WordPrefix is a simplification of the logic reversed from DictionaryParser::htmlForWord (see wordPrefix), but with performance and cleaner code. It is should have the exact same results.
Types ¶
type Decrypter ¶
type Decrypter interface { // Decrypt decrypts the dicthtml bytes. It will only be called if the // dicthtml is not otherwise readable. An error should be returned if the // decryption itself encounters an error; the decryptor should not try to // judge if the resulting bytes are valid. Decrypt([]byte) ([]byte, error) }
Decrypter decrypts dicthtml files.
type Encrypter ¶
type Encrypter interface { // Encrypt encrypts the provided bytes. Encrypt([]byte) ([]byte, error) }
Encrypter encrypts dicthtml files.
type MarisaReader ¶
MarisaReader represents a simplified abstraction for reading Marisa tries.
type MarisaWriter ¶
MarisaWriter represents a simplified abstraction for writing Marisa tries.
type Reader ¶
type Reader struct { Word []string Dicthtml []*ReaderDicthtml File []*ReaderFile // contains filtered or unexported fields }
Reader provides access to the contents of a dictzip file.
func NewReader ¶
NewReader returns a new dictzip reader which reads from r, with the given file size.
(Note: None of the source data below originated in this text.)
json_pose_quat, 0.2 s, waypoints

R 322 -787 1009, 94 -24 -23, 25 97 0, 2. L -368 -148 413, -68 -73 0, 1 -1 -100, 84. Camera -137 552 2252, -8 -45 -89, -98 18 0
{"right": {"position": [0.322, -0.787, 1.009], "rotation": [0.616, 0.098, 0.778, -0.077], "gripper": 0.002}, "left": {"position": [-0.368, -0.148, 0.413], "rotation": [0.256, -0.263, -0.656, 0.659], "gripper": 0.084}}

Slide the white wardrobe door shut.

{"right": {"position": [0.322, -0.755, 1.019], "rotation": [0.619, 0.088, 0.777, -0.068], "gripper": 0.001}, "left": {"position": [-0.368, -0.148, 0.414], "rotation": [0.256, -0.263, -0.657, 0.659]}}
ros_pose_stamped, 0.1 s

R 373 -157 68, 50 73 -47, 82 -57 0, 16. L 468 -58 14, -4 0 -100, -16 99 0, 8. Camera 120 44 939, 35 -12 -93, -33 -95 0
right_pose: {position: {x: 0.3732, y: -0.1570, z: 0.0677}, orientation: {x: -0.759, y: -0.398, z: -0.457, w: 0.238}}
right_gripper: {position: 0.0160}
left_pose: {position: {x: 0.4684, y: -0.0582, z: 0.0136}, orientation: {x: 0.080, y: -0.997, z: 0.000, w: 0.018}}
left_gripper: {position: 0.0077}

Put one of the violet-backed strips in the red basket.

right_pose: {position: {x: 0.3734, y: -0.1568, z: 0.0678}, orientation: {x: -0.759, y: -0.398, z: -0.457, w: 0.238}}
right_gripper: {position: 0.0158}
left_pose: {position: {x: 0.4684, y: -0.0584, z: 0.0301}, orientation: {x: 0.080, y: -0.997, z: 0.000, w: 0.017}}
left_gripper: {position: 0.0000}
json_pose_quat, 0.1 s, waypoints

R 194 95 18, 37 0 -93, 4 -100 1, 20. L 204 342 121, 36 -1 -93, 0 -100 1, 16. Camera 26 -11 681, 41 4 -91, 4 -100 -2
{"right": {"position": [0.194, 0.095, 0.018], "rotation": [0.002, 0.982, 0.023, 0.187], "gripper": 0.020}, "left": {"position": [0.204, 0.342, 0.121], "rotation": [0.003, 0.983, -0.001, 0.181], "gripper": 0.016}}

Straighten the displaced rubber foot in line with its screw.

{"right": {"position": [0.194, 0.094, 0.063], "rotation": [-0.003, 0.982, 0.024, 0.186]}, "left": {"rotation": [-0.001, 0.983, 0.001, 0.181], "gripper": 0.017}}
func (*Reader) SetDecrypter ¶
SetDecrypter sets the Decrypter used to decrypt encrypted dicthtml files.
type ReaderDicthtml ¶
ReaderDicthtml represents a dicthtml file from a Reader.
func (*ReaderDicthtml) Open ¶
func (f *ReaderDicthtml) Open() (io.ReadCloser, error)
Open returns an io.ReadCloser which reads the decoded dicthtml file. Multiple files can be read at once.
type ReaderFile ¶
type ReaderFile struct { Name string // contains filtered or unexported fields }
ReaderDicthtml represents a raw file from a Reader (e.g. images).
func (*ReaderFile) Open ¶
func (f *ReaderFile) Open() (io.ReadCloser, error)
Open returns an io.ReadCloser which reads the contents of the file. Multiple files can be read at once.
type Writer ¶
type Writer struct {
// contains filtered or unexported fields
}
Writer creates dictzips. It does not do any validation; it only does what it is told. It is up to the user to ensure the input is valid.
func (*Writer) AddWord ¶
AddWord normalizes and adds a word to the index. If the word has already been added, it does nothing.
func (*Writer) Close ¶
Close writes the marisa index and the zip footer. The error should not be ignored. It does not close the underlying writer.
func (*Writer) CreateDicthtml ¶
CreateDicthtml adds a dicthtml file for the specified prefix and returns a writer which is valid until the next file is created.
func (*Writer) CreateFile ¶
CreateFile adds a raw file with the specified name. Note that Kobo only supports GIF and JPEG files starting with the "GIF" and "JFIF" magic, and the treatment of other files is undefined. In addition, subdirectories are not supported. The behaviour is undefined if a dicthtml file is added this way.
func (*Writer) Exists ¶
Exists checks if a file already exists in the dictzip with the specified name.
func (*Writer) SetEncrypter ¶
SetEncrypter sets the Encrypter used to encrypt dicthtml files. This must be will only apply to dicthtml files added after the encrypter is set.